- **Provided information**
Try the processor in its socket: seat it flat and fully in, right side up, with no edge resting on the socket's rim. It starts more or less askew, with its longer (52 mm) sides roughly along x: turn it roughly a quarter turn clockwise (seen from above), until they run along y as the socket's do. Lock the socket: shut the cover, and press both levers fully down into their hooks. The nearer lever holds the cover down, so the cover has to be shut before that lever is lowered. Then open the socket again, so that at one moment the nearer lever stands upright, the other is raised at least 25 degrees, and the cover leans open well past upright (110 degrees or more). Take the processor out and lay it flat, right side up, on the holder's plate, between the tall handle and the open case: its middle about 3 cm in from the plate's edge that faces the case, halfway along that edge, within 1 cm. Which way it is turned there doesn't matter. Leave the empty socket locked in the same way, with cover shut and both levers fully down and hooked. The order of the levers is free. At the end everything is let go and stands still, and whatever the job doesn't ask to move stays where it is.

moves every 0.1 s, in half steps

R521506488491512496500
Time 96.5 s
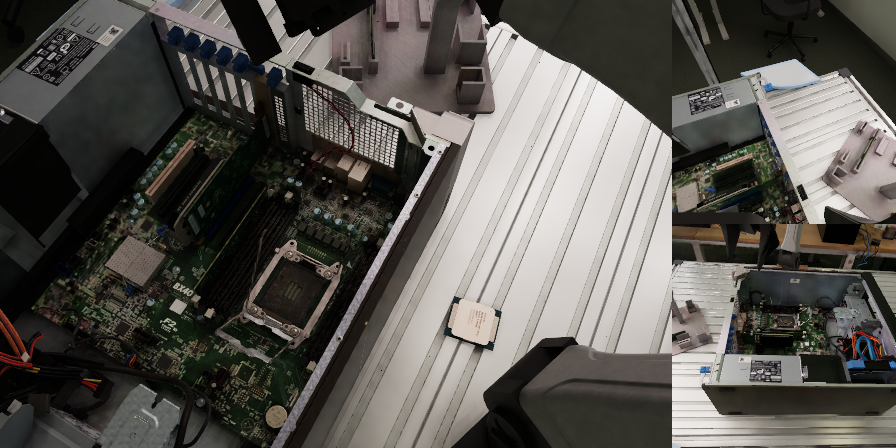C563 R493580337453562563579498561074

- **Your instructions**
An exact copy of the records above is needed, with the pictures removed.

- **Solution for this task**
Try the processor in its socket: seat it flat and fully in, right side up, with no edge resting on the socket's rim. It starts more or less askew, with its longer (52 mm) sides roughly along x: turn it roughly a quarter turn clockwise (seen from above), until they run along y as the socket's do. Lock the socket: shut the cover, and press both levers fully down into their hooks. The nearer lever holds the cover down, so the cover has to be shut before that lever is lowered. Then open the socket again, so that at one moment the nearer lever stands upright, the other is raised at least 25 degrees, and the cover leans open well past upright (110 degrees or more). Take the processor out and lay it flat, right side up, on the holder's plate, between the tall handle and the open case: its middle about 3 cm in from the plate's edge that faces the case, halfway along that edge, within 1 cm. Which way it is turned there doesn't matter. Leave the empty socket locked in the same way, with cover shut and both levers fully down and hooked. The order of the levers is free. At the end everything is let go and stands still, and whatever the job doesn't ask to move stays where it is.

moves every 0.1 s, in half steps

R521506488491512496500
Time 96.5 s
C563 R493580337453562563579498561074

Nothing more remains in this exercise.